I had same question in the past with cmusphinx,
and yes I needed to use letters only, instead of numbers.
Morever, if you want to use model in a bot( like a conversational one), it will be difficult to integrate numbers (or it will need pre-processing)
I’m looking for some libraries for converting numerical words into digits number. Could you tell me, please, where have you seen these rule based heruistics? I would be thankful!
I see. I didn’t realise you’d tried that and also didn’t realise that you needed it for those three languages, as it wasn’t clear in your post.
Sorry I wasn’t clear by mentioning Google - I meant to try googling for an answer. Depending on your needs there are likely to be people who’ve tried this either practically (eg discussing on sites like StackOverflow etc) or academically (eg with research which might be published on Arxiv etc).

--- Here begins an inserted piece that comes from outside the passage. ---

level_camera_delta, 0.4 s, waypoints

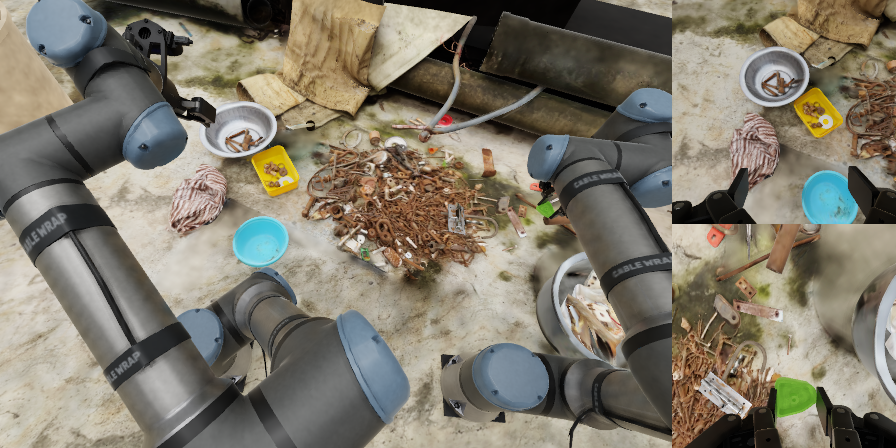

That has some references to research and crucially it lists terms commonly used to describe this which may help with further googling for solutions. Reverse or inverse text normalisation is the key one.
I’m also playing now with duckling but i’m running into a problem pretty often, maybe you can help me, sir?
response json: {‘message’: ‘An invalid response was received from the upstream server’}
Error happens always when i put a german letter with umlaut such as ü/ö/ä .
Do you apply any encoding?
Sentence such as " fünf sechs sieben fünf" would lead to an error…
input_transcript(in the payload below) is a string
I don’t have problems with umlauts.
Currently I’m using duckling with the container from rasa, you can get it with docker pull rasa/duckling, but I don’t think that should make a difference.
My request: curl -XPOST http://0.0.0.0:8000/parse --data 'locale=de_DE&text=fünf sechs sieben fünf'